Le showrooming est particulièrement prisé des millenials : 68% des 18-24 ans estiment qu’il est une étape importante dans leur décision d’achat. 9% reconnaissent même avoir commandé en ligne sur un site concurrent du magasin brick-and-mortar qu’ils ont visité… sans avoir encore quitté celui-ci.

Le showrooming consiste, pour le client, à se rendre dans un magasin physique afin de pouvoir juger sur pièce un produit qu'il compte acheter moins cher en ligne.


Elizabeth Hudy via Flickr CC BY 2.0

78% des vendeurs qui utilisent les plateformes de réseaux sociaux s’en sortent mieux que ceux qui ne le font pas

Utiliser ou ne pas utiliser les réseaux sociaux ? Pour Forbes, 78% des vendeurs qui les utilisent sont plus performants que ceux qui ont décidé de s’en passer.
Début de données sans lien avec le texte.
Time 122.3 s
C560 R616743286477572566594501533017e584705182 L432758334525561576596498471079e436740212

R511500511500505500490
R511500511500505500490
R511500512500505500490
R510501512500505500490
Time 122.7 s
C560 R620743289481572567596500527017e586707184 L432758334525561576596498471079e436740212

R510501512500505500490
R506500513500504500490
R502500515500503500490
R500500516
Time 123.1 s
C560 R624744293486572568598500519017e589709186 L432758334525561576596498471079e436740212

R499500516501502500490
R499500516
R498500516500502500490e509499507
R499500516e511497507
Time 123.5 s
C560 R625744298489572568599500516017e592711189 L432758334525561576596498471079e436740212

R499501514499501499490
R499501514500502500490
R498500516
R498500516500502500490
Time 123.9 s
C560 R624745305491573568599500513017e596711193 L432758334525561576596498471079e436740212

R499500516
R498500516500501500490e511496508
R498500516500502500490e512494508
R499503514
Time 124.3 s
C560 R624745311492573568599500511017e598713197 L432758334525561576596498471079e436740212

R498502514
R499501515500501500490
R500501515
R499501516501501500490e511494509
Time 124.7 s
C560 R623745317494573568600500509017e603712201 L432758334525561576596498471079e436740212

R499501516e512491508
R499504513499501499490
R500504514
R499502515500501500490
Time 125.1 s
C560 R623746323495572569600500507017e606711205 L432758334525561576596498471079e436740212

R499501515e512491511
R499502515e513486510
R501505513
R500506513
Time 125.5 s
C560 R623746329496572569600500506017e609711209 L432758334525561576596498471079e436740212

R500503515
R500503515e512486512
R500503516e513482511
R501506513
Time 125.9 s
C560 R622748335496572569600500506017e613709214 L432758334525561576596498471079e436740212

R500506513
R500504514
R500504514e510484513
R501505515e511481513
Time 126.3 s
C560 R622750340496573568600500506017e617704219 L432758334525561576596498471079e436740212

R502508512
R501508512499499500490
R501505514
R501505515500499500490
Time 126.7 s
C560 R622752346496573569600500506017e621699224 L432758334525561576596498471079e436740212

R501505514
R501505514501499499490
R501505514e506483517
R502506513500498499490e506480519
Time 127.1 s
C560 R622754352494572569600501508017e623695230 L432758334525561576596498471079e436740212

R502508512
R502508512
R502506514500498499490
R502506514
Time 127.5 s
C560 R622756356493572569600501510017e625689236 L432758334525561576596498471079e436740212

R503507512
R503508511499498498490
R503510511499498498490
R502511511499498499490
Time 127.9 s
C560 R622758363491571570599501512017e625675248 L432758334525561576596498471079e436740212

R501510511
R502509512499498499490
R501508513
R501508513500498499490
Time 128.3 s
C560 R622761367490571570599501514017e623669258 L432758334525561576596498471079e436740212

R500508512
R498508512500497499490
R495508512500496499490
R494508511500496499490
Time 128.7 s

Un pourcentage qui traduit la nouvelle prééminence des réseaux sociaux dans les processus commerciaux. Dans la droit lignée du phoning, Facebook, Twitter et LinkedIn sont désormais les points de contact privilégiés des retailers, en particulier dans le B2B.

Car désormais, il est en effet possible d’« identifier ses clients en amont, et trouver non plus un mais plusieurs points de contact avec une même entreprise par le biais des réseaux sociaux », indique Sébastien Petit, Social Media Lead de Microsoft France.

Seulement 11% des acheteurs sont sensibles aux livraisons ultra-rapides

Être livré moins de 4 heures après son achat ? C’est l’une des promesses de nombreux services de vente en ligne, qui en font un élément différenciant dans un environnement compétitif. Un service considéré comme « important » par seulement 11% des acheteurs. Les plus courantes livraisons « express » (en 24 ou 48h), ou « standard » (dans la semaine) sont privilégiés : la livraison en 48h est estimée importante par 37% de consommateurs, contre 19% pour les livraisons standard.